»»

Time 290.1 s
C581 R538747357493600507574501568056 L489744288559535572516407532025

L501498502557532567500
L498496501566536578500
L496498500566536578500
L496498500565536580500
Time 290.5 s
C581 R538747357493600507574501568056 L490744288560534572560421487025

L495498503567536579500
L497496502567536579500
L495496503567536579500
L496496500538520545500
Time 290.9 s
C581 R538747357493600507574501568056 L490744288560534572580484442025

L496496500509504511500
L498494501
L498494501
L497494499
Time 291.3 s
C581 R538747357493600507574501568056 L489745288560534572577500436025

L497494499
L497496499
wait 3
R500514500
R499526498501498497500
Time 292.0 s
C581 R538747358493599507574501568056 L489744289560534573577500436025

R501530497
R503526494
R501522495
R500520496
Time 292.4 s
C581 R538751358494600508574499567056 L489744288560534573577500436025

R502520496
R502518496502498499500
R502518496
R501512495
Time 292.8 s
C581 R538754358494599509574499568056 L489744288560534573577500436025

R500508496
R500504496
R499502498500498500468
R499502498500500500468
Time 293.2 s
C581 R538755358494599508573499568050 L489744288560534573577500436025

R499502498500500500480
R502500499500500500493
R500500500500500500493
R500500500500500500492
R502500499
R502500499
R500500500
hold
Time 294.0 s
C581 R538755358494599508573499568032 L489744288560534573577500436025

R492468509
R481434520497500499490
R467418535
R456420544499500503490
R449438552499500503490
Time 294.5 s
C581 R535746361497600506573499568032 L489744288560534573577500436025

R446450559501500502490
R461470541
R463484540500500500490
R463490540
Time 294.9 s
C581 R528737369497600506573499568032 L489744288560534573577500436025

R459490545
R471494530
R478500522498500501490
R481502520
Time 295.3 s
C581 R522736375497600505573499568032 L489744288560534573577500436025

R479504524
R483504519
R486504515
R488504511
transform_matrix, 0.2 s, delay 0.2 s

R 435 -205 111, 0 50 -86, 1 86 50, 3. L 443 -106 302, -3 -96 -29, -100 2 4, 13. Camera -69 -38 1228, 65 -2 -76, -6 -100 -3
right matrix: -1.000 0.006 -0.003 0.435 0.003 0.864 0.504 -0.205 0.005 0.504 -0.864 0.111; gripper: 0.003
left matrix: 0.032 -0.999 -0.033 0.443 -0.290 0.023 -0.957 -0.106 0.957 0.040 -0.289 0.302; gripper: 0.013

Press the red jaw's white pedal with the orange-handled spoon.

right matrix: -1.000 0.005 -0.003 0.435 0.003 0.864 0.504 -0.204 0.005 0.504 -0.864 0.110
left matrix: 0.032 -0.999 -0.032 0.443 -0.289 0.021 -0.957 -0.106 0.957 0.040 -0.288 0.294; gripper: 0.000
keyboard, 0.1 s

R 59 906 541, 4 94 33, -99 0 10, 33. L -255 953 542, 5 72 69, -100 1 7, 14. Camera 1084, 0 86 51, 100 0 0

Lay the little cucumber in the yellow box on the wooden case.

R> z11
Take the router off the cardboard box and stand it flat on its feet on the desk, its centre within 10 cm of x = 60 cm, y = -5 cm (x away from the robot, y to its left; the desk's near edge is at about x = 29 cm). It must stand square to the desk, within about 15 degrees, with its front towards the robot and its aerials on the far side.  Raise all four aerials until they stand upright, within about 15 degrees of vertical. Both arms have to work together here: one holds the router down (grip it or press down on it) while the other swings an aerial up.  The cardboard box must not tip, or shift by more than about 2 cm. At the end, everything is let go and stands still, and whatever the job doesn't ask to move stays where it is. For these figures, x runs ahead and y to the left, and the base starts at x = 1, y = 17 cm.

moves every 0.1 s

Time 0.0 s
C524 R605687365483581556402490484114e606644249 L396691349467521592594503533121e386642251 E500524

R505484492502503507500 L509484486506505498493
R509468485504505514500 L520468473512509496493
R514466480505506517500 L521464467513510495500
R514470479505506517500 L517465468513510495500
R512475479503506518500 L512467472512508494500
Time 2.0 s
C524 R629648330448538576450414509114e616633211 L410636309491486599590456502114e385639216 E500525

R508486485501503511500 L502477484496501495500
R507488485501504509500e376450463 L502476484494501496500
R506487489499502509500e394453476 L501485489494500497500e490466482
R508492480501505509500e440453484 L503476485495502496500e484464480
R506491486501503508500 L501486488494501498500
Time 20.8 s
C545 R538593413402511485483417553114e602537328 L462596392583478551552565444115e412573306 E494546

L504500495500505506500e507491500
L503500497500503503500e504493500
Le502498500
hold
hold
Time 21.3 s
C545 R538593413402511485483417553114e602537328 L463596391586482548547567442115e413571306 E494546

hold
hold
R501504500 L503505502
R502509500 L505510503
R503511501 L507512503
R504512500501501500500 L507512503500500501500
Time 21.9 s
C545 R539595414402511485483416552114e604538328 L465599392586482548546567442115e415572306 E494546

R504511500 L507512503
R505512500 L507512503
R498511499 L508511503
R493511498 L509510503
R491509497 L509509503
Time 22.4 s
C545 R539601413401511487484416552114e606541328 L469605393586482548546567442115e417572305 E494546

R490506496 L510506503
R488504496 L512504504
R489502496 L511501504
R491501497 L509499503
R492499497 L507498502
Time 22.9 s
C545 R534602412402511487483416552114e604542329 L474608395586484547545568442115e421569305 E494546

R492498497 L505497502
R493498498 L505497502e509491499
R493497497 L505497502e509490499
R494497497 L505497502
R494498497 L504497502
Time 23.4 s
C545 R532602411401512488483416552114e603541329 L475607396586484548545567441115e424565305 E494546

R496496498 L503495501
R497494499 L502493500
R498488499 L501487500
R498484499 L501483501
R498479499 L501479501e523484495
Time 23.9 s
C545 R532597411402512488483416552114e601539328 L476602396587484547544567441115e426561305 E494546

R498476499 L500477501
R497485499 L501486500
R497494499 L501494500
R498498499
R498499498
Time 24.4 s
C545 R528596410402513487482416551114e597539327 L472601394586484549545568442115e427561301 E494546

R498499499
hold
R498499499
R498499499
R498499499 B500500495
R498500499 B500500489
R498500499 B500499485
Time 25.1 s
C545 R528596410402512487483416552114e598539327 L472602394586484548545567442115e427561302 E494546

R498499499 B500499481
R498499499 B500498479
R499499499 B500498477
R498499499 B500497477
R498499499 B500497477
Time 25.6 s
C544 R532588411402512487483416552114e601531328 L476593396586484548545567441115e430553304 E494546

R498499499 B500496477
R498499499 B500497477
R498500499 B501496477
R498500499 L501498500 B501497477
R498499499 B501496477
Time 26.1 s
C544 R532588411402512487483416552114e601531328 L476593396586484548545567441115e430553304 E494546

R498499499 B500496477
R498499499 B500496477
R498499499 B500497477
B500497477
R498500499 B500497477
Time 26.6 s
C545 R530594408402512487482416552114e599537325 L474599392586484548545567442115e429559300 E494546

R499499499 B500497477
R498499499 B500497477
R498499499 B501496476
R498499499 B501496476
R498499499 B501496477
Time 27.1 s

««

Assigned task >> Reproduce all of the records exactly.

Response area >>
Time 290.1 s
C581 R538747357493600507574501568056 L489744288559535572516407532025

L501498502557532567500
L498496501566536578500
L496498500566536578500
L496498500565536580500
Time 290.5 s
C581 R538747357493600507574501568056 L490744288560534572560421487025

L495498503567536579500
L497496502567536579500
L495496503567536579500
L496496500538520545500
Time 290.9 s
C581 R538747357493600507574501568056 L490744288560534572580484442025

L496496500509504511500
L498494501
L498494501
L497494499
Time 291.3 s
C581 R538747357493600507574501568056 L489745288560534572577500436025

L497494499
L497496499
wait 3
R500514500
R499526498501498497500
Time 292.0 s
C581 R538747358493599507574501568056 L489744289560534573577500436025

R501530497
R503526494
R501522495
R500520496
Time 292.4 s
C581 R538751358494600508574499567056 L489744288560534573577500436025

R502520496
R502518496502498499500
R502518496
R501512495
Time 292.8 s
C581 R538754358494599509574499568056 L489744288560534573577500436025

R500508496
R500504496
R499502498500498500468
R499502498500500500468
Time 293.2 s
C581 R538755358494599508573499568050 L489744288560534573577500436025

R499502498500500500480
R502500499500500500493
R500500500500500500493
R500500500500500500492
R502500499
R502500499
R500500500
hold
Time 294.0 s
C581 R538755358494599508573499568032 L489744288560534573577500436025

R492468509
R481434520497500499490
R467418535
R456420544499500503490
R449438552499500503490
Time 294.5 s
C581 R535746361497600506573499568032 L489744288560534573577500436025

R446450559501500502490
R461470541
R463484540500500500490
R463490540
Time 294.9 s
C581 R528737369497600506573499568032 L489744288560534573577500436025

R459490545
R471494530
R478500522498500501490
R481502520
Time 295.3 s
C581 R522736375497600505573499568032 L489744288560534573577500436025

R479504524
R483504519
R486504515
R488504511
transform_matrix, 0.2 s, delay 0.2 s

R 435 -205 111, 0 50 -86, 1 86 50, 3. L 443 -106 302, -3 -96 -29, -100 2 4, 13. Camera -69 -38 1228, 65 -2 -76, -6 -100 -3
right matrix: -1.000 0.006 -0.003 0.435 0.003 0.864 0.504 -0.205 0.005 0.504 -0.864 0.111; gripper: 0.003
left matrix: 0.032 -0.999 -0.033 0.443 -0.290 0.023 -0.957 -0.106 0.957 0.040 -0.289 0.302; gripper: 0.013

Press the red jaw's white pedal with the orange-handled spoon.

right matrix: -1.000 0.005 -0.003 0.435 0.003 0.864 0.504 -0.204 0.005 0.504 -0.864 0.110
left matrix: 0.032 -0.999 -0.032 0.443 -0.289 0.021 -0.957 -0.106 0.957 0.040 -0.288 0.294; gripper: 0.000
keyboard, 0.1 s

R 59 906 541, 4 94 33, -99 0 10, 33. L -255 953 542, 5 72 69, -100 1 7, 14. Camera 1084, 0 86 51, 100 0 0

Lay the little cucumber in the yellow box on the wooden case.

R> z11
Take the router off the cardboard box and stand it flat on its feet on the desk, its centre within 10 cm of x = 60 cm, y = -5 cm (x away from the robot, y to its left; the desk's near edge is at about x = 29 cm). It must stand square to the desk, within about 15 degrees, with its front towards the robot and its aerials on the far side.  Raise all four aerials until they stand upright, within about 15 degrees of vertical. Both arms have to work together here: one holds the router down (grip it or press down on it) while the other swings an aerial up.  The cardboard box must not tip, or shift by more than about 2 cm. At the end, everything is let go and stands still, and whatever the job doesn't ask to move stays where it is. For these figures, x runs ahead and y to the left, and the base starts at x = 1, y = 17 cm.

moves every 0.1 s

Time 0.0 s
C524 R605687365483581556402490484114e606644249 L396691349467521592594503533121e386642251 E500524

R505484492502503507500 L509484486506505498493
R509468485504505514500 L520468473512509496493
R514466480505506517500 L521464467513510495500
R514470479505506517500 L517465468513510495500
R512475479503506518500 L512467472512508494500
Time 2.0 s
C524 R629648330448538576450414509114e616633211 L410636309491486599590456502114e385639216 E500525

R508486485501503511500 L502477484496501495500
R507488485501504509500e376450463 L502476484494501496500
R506487489499502509500e394453476 L501485489494500497500e490466482
R508492480501505509500e440453484 L503476485495502496500e484464480
R506491486501503508500 L501486488494501498500
Time 20.8 s
C545 R538593413402511485483417553114e602537328 L462596392583478551552565444115e412573306 E494546

L504500495500505506500e507491500
L503500497500503503500e504493500
Le502498500
hold
hold
Time 21.3 s
C545 R538593413402511485483417553114e602537328 L463596391586482548547567442115e413571306 E494546

hold
hold
R501504500 L503505502
R502509500 L505510503
R503511501 L507512503
R504512500501501500500 L507512503500500501500
Time 21.9 s
C545 R539595414402511485483416552114e604538328 L465599392586482548546567442115e415572306 E494546

R504511500 L507512503
R505512500 L507512503
R498511499 L508511503
R493511498 L509510503
R491509497 L509509503
Time 22.4 s
C545 R539601413401511487484416552114e606541328 L469605393586482548546567442115e417572305 E494546

R490506496 L510506503
R488504496 L512504504
R489502496 L511501504
R491501497 L509499503
R492499497 L507498502
Time 22.9 s
C545 R534602412402511487483416552114e604542329 L474608395586484547545568442115e421569305 E494546

R492498497 L505497502
R493498498 L505497502e509491499
R493497497 L505497502e509490499
R494497497 L505497502
R494498497 L504497502
Time 23.4 s
C545 R532602411401512488483416552114e603541329 L475607396586484548545567441115e424565305 E494546

R496496498 L503495501
R497494499 L502493500
R498488499 L501487500
R498484499 L501483501
R498479499 L501479501e523484495
Time 23.9 s
C545 R532597411402512488483416552114e601539328 L476602396587484547544567441115e426561305 E494546

R498476499 L500477501
R497485499 L501486500
R497494499 L501494500
R498498499
R498499498
Time 24.4 s
C545 R528596410402513487482416551114e597539327 L472601394586484549545568442115e427561301 E494546

R498499499
hold
R498499499
R498499499
R498499499 B500500495
R498500499 B500500489
R498500499 B500499485
Time 25.1 s
C545 R528596410402512487483416552114e598539327 L472602394586484548545567442115e427561302 E494546

R498499499 B500499481
R498499499 B500498479
R499499499 B500498477
R498499499 B500497477
R498499499 B500497477
Time 25.6 s
C544 R532588411402512487483416552114e601531328 L476593396586484548545567441115e430553304 E494546

R498499499 B500496477
R498499499 B500497477
R498500499 B501496477
R498500499 L501498500 B501497477
R498499499 B501496477
Time 26.1 s
C544 R532588411402512487483416552114e601531328 L476593396586484548545567441115e430553304 E494546

R498499499 B500496477
R498499499 B500496477
R498499499 B500497477
B500497477
R498500499 B500497477
Time 26.6 s
C545 R530594408402512487482416552114e599537325 L474599392586484548545567442115e429559300 E494546

R499499499 B500497477
R498499499 B500497477
R498499499 B501496476
R498499499 B501496476
R498499499 B501496477
Time 27.1 s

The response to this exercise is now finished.